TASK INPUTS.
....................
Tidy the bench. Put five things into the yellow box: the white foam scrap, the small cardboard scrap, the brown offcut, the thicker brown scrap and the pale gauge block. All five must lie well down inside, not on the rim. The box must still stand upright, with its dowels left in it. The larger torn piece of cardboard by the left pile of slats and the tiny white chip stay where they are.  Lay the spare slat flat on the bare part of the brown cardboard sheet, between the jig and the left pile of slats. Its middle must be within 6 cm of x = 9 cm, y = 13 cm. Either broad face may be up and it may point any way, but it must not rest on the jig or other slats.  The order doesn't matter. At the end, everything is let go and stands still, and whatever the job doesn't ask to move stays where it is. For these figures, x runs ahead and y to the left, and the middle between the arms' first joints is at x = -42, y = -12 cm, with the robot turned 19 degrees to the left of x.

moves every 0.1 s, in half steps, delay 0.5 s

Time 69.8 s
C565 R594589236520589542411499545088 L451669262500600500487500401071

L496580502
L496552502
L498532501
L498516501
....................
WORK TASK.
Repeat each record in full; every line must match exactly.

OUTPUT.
Tidy the bench. Put five things into the yellow box: the white foam scrap, the small cardboard scrap, the brown offcut, the thicker brown scrap and the pale gauge block. All five must lie well down inside, not on the rim. The box must still stand upright, with its dowels left in it. The larger torn piece of cardboard by the left pile of slats and the tiny white chip stay where they are.  Lay the spare slat flat on the bare part of the brown cardboard sheet, between the jig and the left pile of slats. Its middle must be within 6 cm of x = 9 cm, y = 13 cm. Either broad face may be up and it may point any way, but it must not rest on the jig or other slats.  The order doesn't matter. At the end, everything is let go and stands still, and whatever the job doesn't ask to move stays where it is. For these figures, x runs ahead and y to the left, and the middle between the arms' first joints is at x = -42, y = -12 cm, with the robot turned 19 degrees to the left of x.

moves every 0.1 s, in half steps, delay 0.5 s

Time 69.8 s
C565 R594589236520589542411499545088 L451669262500600500487500401071

L496580502
L496552502
L498532501
L498516501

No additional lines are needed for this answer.